Converts an eight-byte string to a number.

Synopsis

$ZQASCII(string,position)
$ZQA(string,position)

Parameters

Argument Description
string A string. It can be a value, a variable, or an expression. It must be a minimum of eight bytes in length.
position Optional — A starting position in the string, expressed as a positive integer. The default is 1. Position is counted in single bytes, not eight-byte strings. The position cannot be the last byte in the string, or beyond the end of the string. A numeric position value is parsed as an integer by truncating decimal digits, removing leading zeros and plus signs, etc.

Description

The value that $ZQASCII returns depends on the parameters you use.

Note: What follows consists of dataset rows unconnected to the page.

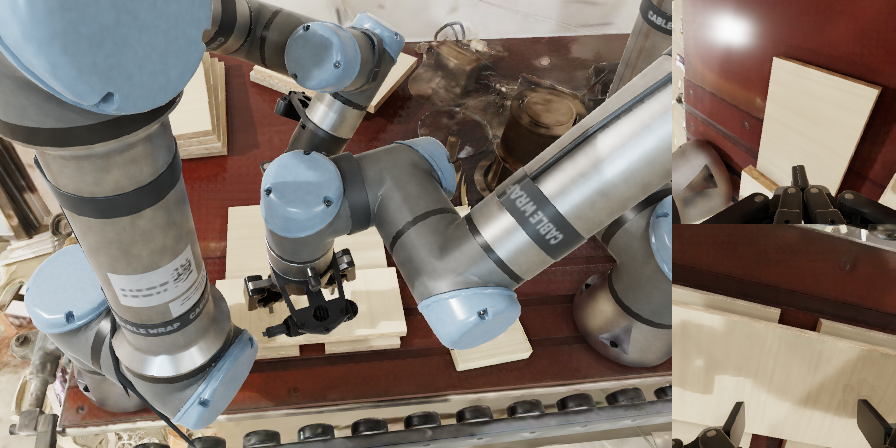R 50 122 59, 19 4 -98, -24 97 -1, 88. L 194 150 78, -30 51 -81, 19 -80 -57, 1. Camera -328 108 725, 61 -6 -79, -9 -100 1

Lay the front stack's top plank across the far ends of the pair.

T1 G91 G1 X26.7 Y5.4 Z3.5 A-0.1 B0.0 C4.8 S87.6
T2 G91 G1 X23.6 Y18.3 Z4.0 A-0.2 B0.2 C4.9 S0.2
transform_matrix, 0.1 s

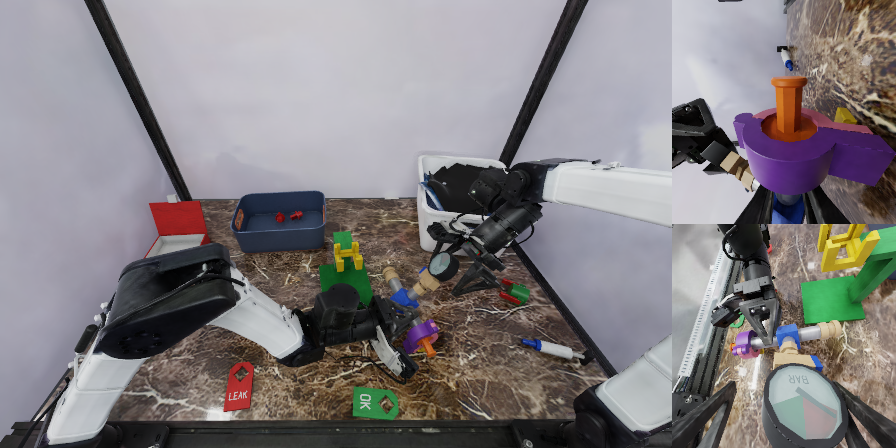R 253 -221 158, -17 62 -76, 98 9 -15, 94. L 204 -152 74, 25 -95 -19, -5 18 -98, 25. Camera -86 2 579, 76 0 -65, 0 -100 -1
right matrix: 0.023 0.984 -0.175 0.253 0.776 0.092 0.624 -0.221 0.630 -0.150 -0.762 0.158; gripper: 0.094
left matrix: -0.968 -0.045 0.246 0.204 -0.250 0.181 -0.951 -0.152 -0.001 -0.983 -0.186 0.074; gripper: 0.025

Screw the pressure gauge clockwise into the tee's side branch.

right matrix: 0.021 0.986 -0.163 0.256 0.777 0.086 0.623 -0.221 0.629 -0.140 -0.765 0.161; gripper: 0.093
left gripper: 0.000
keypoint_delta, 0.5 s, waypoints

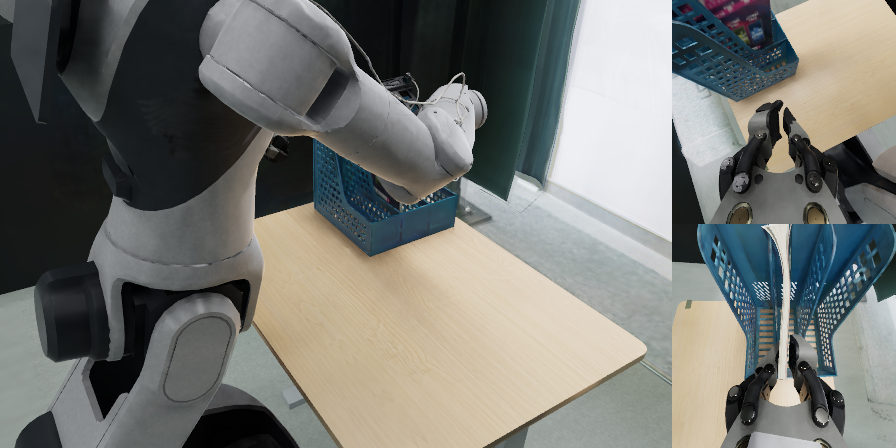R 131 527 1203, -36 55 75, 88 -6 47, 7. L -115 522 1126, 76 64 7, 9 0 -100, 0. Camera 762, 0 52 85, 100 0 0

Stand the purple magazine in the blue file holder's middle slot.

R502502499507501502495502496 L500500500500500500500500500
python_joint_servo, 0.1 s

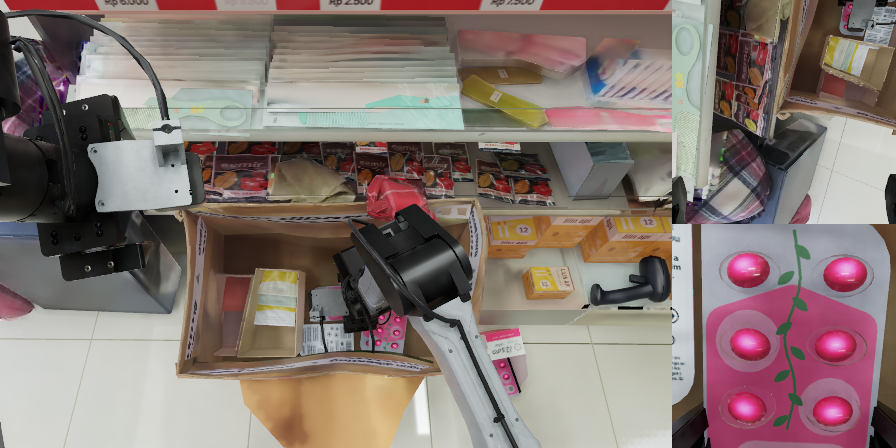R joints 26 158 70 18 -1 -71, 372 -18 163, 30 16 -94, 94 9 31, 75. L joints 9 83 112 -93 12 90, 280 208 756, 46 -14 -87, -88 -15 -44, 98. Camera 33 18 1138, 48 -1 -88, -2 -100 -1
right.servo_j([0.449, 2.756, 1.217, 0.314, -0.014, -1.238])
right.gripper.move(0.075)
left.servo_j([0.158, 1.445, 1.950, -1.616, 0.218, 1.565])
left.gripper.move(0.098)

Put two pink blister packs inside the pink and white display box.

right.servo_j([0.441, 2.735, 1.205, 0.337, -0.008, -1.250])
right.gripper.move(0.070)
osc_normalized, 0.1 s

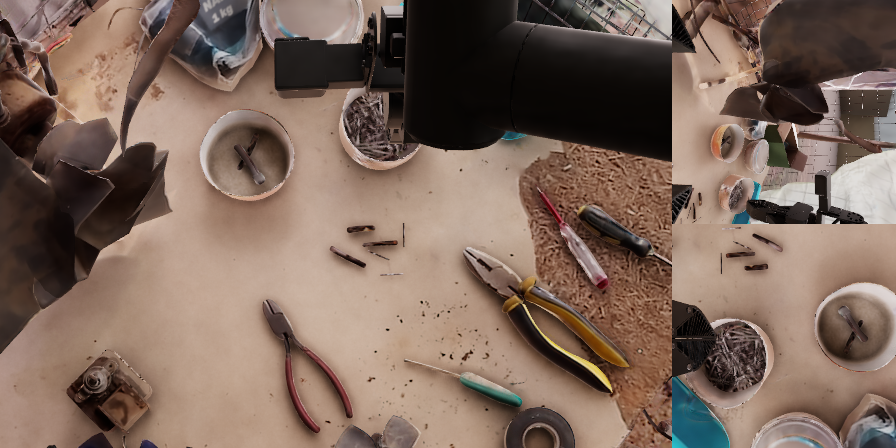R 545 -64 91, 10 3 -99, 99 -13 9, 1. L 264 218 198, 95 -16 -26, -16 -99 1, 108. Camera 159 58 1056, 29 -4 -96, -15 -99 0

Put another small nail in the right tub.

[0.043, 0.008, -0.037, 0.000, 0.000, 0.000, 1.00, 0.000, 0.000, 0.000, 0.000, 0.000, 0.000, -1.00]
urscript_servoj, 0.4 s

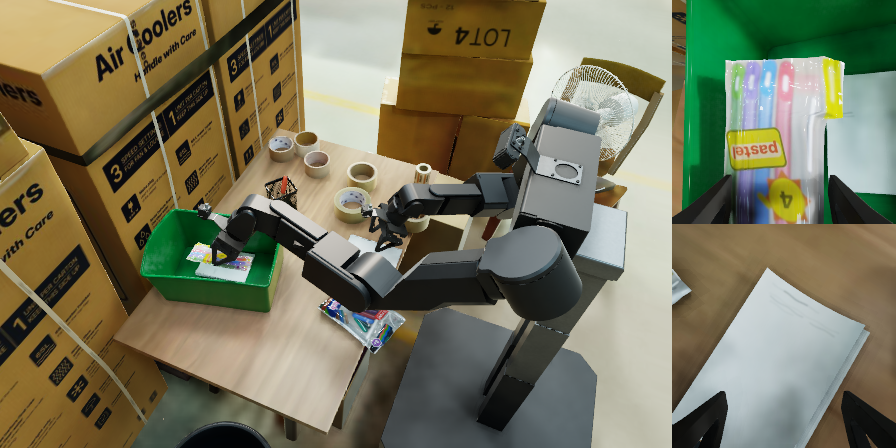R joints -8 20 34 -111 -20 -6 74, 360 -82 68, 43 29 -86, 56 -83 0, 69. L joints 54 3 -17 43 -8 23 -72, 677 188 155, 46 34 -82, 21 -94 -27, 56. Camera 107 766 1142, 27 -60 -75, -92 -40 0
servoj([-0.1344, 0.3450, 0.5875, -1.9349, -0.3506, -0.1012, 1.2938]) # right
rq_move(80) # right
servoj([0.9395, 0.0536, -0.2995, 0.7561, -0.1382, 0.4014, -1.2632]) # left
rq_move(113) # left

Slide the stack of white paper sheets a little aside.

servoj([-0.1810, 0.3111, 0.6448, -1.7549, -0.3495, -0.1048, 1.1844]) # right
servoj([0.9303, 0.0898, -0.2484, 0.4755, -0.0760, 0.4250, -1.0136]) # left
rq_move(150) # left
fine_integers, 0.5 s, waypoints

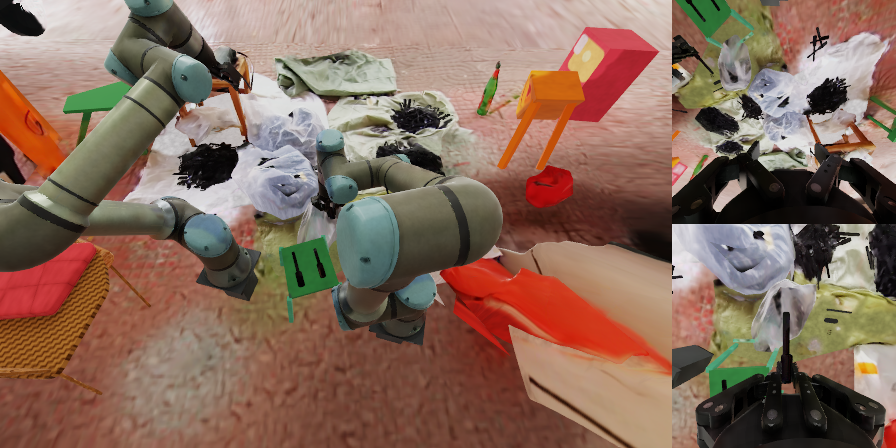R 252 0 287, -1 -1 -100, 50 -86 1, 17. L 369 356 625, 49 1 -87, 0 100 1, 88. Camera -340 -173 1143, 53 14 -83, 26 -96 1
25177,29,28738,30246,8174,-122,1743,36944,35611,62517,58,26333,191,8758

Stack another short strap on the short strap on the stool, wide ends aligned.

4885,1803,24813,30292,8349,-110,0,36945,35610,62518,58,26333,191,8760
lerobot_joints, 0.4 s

  • $ZQASCII(string) returns a numeric interpretation of an eight-byte string starting at the first character position of string.

  • $ZQASCII(string,position) returns a numeric interpretation of an eight-byte string beginning at the starting byte position specified by position.

$ZQASCII can return either a positive or a negative integer.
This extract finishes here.